Foot Locker Inc. (NYSE: FL) released its fourth-quarter financial results before the markets opened on Friday. Although the company reported a beat on the bottom line, this wasn’t enough to offset revenues and declining comparable sales. As a result, investors voted with their shares and sent the stock lower in early trading on Friday.
The footwear retailer posted $1.26 in earnings per share (EPS) and $2.21 billion in revenues, compared with consensus estimates from Thomson Reuters of $1.25 in EPS on revenue of $2.22 billion. The same period of last year reportedly had EPS of $1.37 and $2.11 billion in revenue.
During the fourth quarter, comparable-store sales decreased 3.7%.
In terms of guidance for the 2018 full year, the company currently expects a flat to up by low single-digit comparable-store sales performance and gross margins to begin recovering from 2017’s 31.6% rate. The consensus estimates are $4.51 in EPS on $7.79 billion in revenue for the year.
On the books, Foot Locker’s cash and cash equivalents totaled $849 million at the end of the quarter, down from $1.05 billion in the same period of last year.
Richard Johnson, board chair and chief executive, commented:
The dramatic shifts influencing the expectations and behaviors of our customers continued to affect our business in the fourth quarter, just as they have throughout 2017. That said, we remained a highly profitable company in 2017, even though our sales and profit results were not what we planned for going into the year.

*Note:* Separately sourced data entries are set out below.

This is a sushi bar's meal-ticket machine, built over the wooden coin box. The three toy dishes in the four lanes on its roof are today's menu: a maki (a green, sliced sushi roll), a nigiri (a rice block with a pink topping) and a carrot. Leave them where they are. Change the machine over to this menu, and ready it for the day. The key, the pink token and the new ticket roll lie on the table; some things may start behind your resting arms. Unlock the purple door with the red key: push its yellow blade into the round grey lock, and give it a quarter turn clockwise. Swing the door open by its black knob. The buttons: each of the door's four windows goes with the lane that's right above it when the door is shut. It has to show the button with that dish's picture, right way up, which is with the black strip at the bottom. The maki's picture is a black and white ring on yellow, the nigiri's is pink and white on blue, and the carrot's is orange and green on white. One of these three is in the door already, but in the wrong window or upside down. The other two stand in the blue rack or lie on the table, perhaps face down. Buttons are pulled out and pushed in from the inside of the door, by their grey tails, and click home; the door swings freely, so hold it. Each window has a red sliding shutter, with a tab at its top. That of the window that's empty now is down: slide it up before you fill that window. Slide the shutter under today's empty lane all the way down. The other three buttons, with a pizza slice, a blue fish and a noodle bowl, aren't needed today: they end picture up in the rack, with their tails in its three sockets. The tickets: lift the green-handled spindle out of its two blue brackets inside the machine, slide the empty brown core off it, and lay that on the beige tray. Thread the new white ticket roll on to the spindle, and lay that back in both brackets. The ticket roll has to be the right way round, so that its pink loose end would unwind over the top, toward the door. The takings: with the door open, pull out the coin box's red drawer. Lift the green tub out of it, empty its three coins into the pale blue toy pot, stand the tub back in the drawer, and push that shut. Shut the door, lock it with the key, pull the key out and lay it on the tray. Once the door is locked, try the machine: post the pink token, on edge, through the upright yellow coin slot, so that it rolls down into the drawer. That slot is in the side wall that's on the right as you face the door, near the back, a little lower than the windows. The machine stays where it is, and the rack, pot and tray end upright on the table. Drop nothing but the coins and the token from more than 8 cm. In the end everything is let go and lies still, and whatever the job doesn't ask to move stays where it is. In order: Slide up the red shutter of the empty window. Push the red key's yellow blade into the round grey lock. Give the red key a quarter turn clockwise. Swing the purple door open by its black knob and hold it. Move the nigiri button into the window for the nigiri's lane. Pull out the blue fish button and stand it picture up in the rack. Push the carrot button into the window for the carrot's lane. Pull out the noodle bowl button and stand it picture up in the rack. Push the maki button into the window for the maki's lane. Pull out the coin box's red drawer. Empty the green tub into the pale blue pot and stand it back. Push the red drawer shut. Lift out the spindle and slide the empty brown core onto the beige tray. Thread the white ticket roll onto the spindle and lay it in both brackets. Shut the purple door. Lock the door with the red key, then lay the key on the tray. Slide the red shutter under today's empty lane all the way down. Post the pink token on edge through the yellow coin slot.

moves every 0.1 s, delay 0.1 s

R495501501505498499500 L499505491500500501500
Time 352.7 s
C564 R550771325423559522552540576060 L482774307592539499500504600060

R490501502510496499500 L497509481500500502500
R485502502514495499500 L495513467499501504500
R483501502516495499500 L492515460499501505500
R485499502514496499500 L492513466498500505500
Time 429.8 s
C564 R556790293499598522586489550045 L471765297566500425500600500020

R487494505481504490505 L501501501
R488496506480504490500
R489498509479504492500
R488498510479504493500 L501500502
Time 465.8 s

Looking ahead, with the product and other strategic initiatives we have underway, we believe we are positioned well, both organizationally and financially, to successfully transform our business to continue inspiring and serving an exceptionally dynamic youth culture, for generations to come.
Shares of Foot Locker traded down more than 13% early Friday at $39.79, with a consensus analyst price target of $54.95 and a 52-week range of $28.42 to $77.86.